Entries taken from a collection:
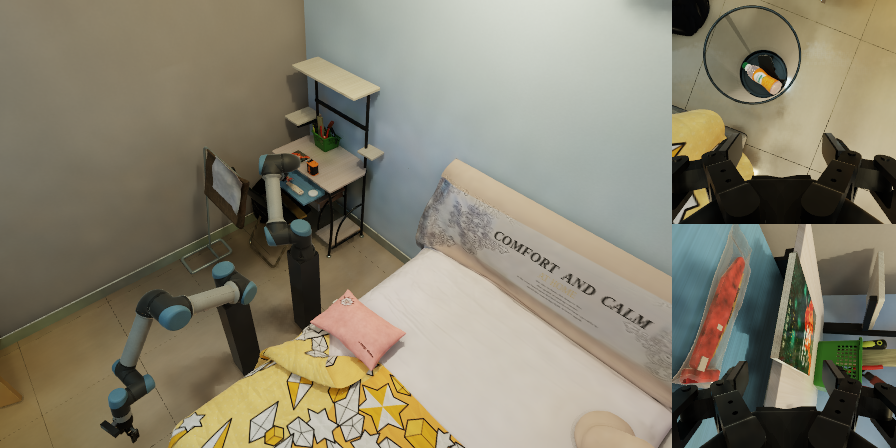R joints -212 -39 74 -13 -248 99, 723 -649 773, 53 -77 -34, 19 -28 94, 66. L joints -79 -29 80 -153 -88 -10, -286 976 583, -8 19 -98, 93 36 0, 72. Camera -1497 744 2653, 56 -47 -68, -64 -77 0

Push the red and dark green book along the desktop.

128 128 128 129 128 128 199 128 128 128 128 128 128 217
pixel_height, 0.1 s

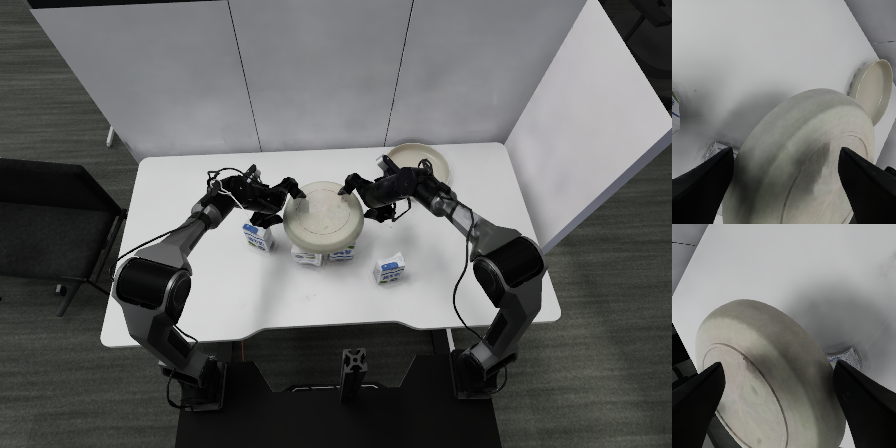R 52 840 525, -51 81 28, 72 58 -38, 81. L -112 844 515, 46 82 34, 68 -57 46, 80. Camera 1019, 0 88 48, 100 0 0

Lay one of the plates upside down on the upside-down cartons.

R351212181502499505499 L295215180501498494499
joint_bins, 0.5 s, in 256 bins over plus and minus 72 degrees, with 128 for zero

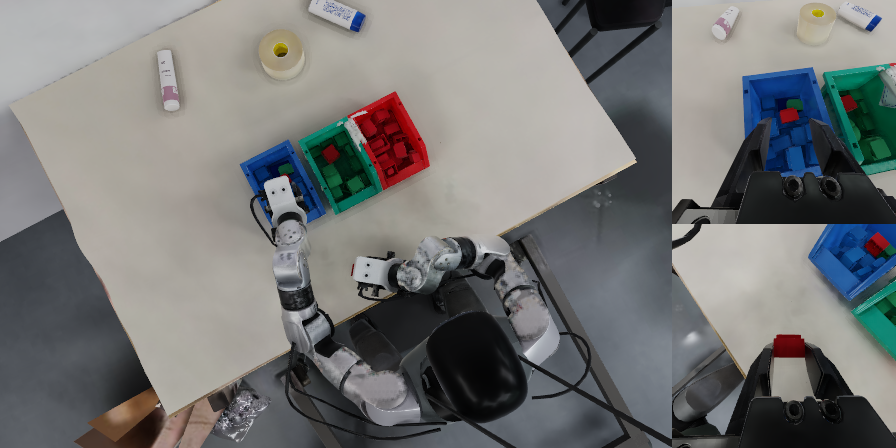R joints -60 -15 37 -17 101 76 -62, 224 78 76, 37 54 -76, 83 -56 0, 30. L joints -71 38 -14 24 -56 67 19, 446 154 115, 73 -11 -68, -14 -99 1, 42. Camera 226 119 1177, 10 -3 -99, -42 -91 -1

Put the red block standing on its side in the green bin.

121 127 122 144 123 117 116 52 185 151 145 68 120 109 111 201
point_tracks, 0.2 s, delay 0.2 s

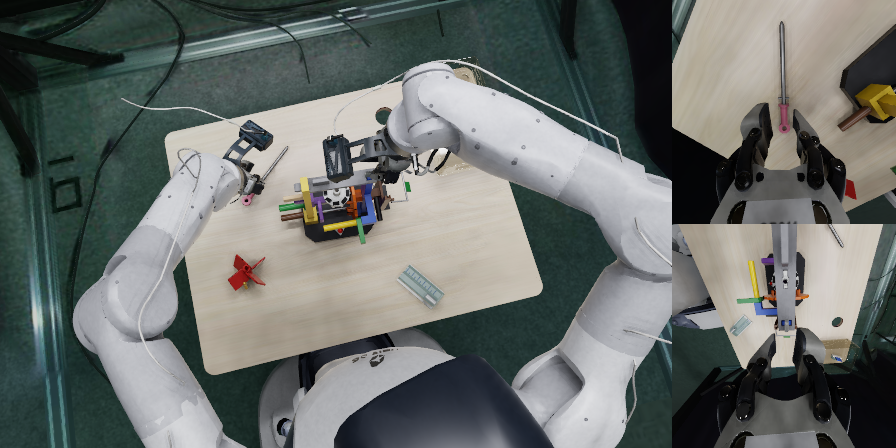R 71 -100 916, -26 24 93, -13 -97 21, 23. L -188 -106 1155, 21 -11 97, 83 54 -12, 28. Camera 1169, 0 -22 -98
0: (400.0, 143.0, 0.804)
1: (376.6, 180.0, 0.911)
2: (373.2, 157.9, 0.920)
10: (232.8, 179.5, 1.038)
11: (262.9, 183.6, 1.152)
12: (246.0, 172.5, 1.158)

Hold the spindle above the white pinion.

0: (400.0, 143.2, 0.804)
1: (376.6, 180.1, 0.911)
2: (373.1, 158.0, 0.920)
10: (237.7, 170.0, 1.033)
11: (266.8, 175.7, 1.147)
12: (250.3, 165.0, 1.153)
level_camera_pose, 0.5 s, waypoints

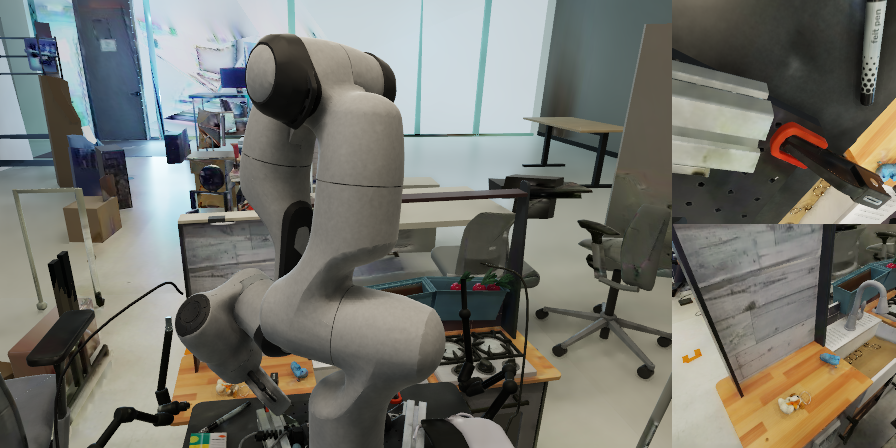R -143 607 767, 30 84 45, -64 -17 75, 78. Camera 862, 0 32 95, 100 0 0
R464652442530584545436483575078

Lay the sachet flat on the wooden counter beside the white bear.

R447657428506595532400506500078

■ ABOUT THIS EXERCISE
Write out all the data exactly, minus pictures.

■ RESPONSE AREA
R joints -212 -39 74 -13 -248 99, 723 -649 773, 53 -77 -34, 19 -28 94, 66. L joints -79 -29 80 -153 -88 -10, -286 976 583, -8 19 -98, 93 36 0, 72. Camera -1497 744 2653, 56 -47 -68, -64 -77 0

Push the red and dark green book along the desktop.

128 128 128 129 128 128 199 128 128 128 128 128 128 217
pixel_height, 0.1 s

R 52 840 525, -51 81 28, 72 58 -38, 81. L -112 844 515, 46 82 34, 68 -57 46, 80. Camera 1019, 0 88 48, 100 0 0

Lay one of the plates upside down on the upside-down cartons.

R351212181502499505499 L295215180501498494499
joint_bins, 0.5 s, in 256 bins over plus and minus 72 degrees, with 128 for zero

R joints -60 -15 37 -17 101 76 -62, 224 78 76, 37 54 -76, 83 -56 0, 30. L joints -71 38 -14 24 -56 67 19, 446 154 115, 73 -11 -68, -14 -99 1, 42. Camera 226 119 1177, 10 -3 -99, -42 -91 -1

Put the red block standing on its side in the green bin.

121 127 122 144 123 117 116 52 185 151 145 68 120 109 111 201
point_tracks, 0.2 s, delay 0.2 s

R 71 -100 916, -26 24 93, -13 -97 21, 23. L -188 -106 1155, 21 -11 97, 83 54 -12, 28. Camera 1169, 0 -22 -98
0: (400.0, 143.0, 0.804)
1: (376.6, 180.0, 0.911)
2: (373.2, 157.9, 0.920)
10: (232.8, 179.5, 1.038)
11: (262.9, 183.6, 1.152)
12: (246.0, 172.5, 1.158)

Hold the spindle above the white pinion.

0: (400.0, 143.2, 0.804)
1: (376.6, 180.1, 0.911)
2: (373.1, 158.0, 0.920)
10: (237.7, 170.0, 1.033)
11: (266.8, 175.7, 1.147)
12: (250.3, 165.0, 1.153)
level_camera_pose, 0.5 s, waypoints

R -143 607 767, 30 84 45, -64 -17 75, 78. Camera 862, 0 32 95, 100 0 0
R464652442530584545436483575078

Lay the sachet flat on the wooden counter beside the white bear.

R447657428506595532400506500078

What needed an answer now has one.